甘愿被欺(2 / 2)
“你是谁?为何屡次救我?”萧暮然记忆翻涌,语气急切,“我想起来了……在江南,在漠北,是你……”
女子合眼的瞬间,用尽最后的力气吐出三个字:“鬼……魅……宫……”
原来,当年叶浅吟解散鬼魅宫时,曾给那个执拗不肯离去的鬼子心下达了最后一道死令——至死守护一个人。
因此,那个曾被他误以为是幻影的白影,就这般执着的存在于他左右。
这道死令,是穿越生与死的界限,烙印在魂魄上的深情。所以,即便鬼魅宫已成云烟,即便世间再无叶浅吟这个宫主。
只要鬼子心依旧活着,那份情就像一抹游荡在阴阳缝隙里的孤魂,无声无息地缀在萧暮然身后,替他挡过三次必杀之劫,消弭过无数暗箭明枪。
萧暮然的手掌按上心脏,那里被紧紧攥住又松开,一种熟悉的窒息感……那个他努力想要埋葬的名字,那份他拼死不愿触及的深情,终究还是在这一刻,随着血色的夕阳,狠狠撞回了他的心头。
阚明月不明所以,只觉秦艾畏首畏尾,短剑再度贴上萧暮然颈项,只要轻轻一送,便是血溅当场。

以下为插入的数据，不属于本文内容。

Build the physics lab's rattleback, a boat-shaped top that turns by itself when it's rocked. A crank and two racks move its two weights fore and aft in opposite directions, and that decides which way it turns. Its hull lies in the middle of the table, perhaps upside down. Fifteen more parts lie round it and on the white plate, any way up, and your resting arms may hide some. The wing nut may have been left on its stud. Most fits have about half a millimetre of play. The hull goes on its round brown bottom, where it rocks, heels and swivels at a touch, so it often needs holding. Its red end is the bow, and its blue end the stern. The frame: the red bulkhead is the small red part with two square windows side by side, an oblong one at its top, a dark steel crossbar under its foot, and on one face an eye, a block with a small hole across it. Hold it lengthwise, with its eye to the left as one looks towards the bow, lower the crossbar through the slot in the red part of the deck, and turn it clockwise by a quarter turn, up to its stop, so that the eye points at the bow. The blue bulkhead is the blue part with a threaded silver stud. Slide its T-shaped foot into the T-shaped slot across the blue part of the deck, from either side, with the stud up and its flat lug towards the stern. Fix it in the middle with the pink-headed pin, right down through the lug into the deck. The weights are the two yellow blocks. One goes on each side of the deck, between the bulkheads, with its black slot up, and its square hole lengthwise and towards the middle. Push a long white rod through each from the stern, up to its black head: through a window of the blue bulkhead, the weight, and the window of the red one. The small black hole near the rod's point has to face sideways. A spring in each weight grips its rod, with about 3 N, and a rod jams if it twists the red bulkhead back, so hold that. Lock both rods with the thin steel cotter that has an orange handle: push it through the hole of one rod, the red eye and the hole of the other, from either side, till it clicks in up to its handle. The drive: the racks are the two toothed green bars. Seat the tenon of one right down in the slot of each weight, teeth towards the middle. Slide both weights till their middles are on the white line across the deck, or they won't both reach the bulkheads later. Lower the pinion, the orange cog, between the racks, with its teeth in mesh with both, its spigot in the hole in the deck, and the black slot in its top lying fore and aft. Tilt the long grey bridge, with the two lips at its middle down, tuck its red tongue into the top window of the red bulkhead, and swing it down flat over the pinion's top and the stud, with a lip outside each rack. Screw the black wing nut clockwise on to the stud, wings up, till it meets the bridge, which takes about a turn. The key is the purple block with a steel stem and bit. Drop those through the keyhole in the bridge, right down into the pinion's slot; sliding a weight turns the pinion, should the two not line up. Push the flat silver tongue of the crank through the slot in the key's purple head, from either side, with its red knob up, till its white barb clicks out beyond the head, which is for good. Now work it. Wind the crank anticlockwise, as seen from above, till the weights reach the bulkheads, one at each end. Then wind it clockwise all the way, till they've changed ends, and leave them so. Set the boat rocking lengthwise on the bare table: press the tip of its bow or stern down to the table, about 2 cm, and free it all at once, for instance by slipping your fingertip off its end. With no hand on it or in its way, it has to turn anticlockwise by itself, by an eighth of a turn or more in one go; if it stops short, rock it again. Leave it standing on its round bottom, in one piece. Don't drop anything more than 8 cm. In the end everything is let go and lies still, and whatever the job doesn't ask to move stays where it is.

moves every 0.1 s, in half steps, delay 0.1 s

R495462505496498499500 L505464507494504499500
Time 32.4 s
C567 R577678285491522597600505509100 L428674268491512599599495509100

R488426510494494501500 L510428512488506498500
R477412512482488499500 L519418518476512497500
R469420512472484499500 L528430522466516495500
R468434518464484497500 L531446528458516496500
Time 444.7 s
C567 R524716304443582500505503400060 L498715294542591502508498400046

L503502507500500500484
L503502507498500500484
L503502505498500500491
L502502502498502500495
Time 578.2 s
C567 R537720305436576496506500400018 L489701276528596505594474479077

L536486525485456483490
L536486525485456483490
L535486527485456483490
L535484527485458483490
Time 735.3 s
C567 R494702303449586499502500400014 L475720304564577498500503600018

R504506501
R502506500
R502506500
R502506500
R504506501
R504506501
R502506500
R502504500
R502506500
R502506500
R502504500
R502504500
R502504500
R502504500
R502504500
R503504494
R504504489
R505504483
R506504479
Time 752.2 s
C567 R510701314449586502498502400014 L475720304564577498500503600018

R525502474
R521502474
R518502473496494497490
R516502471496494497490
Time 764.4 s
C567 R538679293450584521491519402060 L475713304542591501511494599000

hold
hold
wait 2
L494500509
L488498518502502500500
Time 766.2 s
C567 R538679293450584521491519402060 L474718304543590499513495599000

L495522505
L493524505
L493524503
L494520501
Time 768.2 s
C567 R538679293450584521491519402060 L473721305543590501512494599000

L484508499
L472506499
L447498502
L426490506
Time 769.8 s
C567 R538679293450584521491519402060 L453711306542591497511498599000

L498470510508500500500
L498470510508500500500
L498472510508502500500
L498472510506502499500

萧暮然呼吸猛地一滞,五脏六腑仿佛被无形的利刃反复碾轧。他硬撑着掀开重睑,眼底一片猩红,那点残存的光亮像是困兽濒死前的最后燃烧,死死钉在秦艾身上。
血沫溢出唇角,混着嘶哑的气音:“为什么……”
每个字都像从碎裂的喉骨里挤出来的,浸透了不解与沉甸甸的旧日情意,“我至今不懂,你竟这般……恨我。”
那双眼眸太过真挚,盛着分明快要溢出来的痛楚与困惑,像一把钝刀,反将持刀的人刺得鲜血淋漓。秦艾只觉额头万根针扎,指尖死死抵住眉心,却堵不住胸腔里翻涌的酸涩,半晌,终究是一语不发。
阚明月自怀中取出一物,抛了过来。
秦艾本能接住。入手是一块温热的令牌,非金非木,刻云水纹,中间一个古朴“月”字。
“持此令,往城西‘当归铺’。风月阁人马已候在彼处。”阚明月语速加快,目光警惕地扫过巷口。“出城往南五十里,有处‘忘俗集’的野市,三教九流混杂,易于藏身。三日后午时,集口老槐树下,自有人接应。”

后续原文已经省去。